Larkin’s approach to hiring – employing the right people and getting them to specialise in specific things – helped with this process. Rather than spreading people across the business, he could trust that everyone would do their own tasks well.

Once he’d built a team who worked to a high standard and understood his expectations, it was easier not to get caught up in the day-to-day of the business.

“As the business has grown, I’ve needed to step back and focus on the big picture. My role is ultimately to make high-quality big decisions. In order to do that I had to let go of some of the day-to-day stuff,” Larkin said.

As part of this shift, Larkin also hired a bookkeeper to manage the finances, a time-consuming job that he used to undertake.

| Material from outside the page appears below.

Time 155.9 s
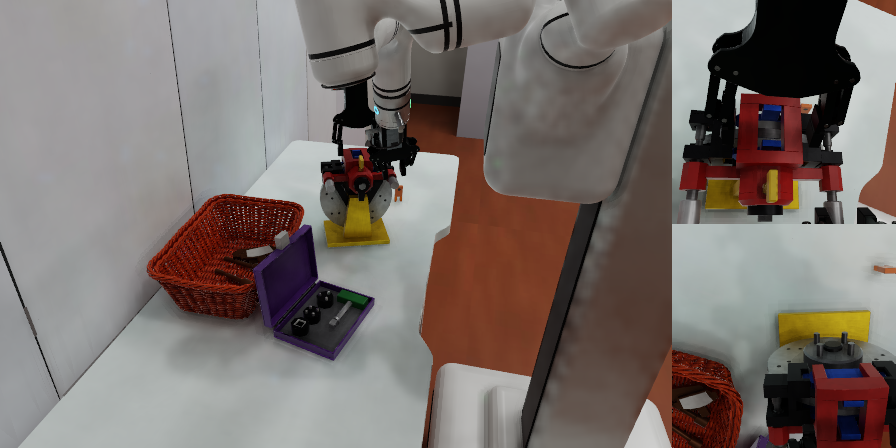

“Getting somebody to help with the day-to-day bookkeeping has freed up my time to run the business. We’re all capable of bookkeeping but there aren’t enough hours in the day,” he said.

  • website: www.wokyko.com
  • location: South West (England)
  • business size: 10-49 People
  • business type: Hospitality & tourism

Top three takeaways

Before scaling up, you need to make an honest assessment of whether your business has the capacity to grow and if the demand is there.

As your business grows, it’s important to step back from day-to-day tasks and focus on making high-quality big decisions.

The key to standardising is having the right staff in place, getting them to specialise and implementing clear and repeatable processes.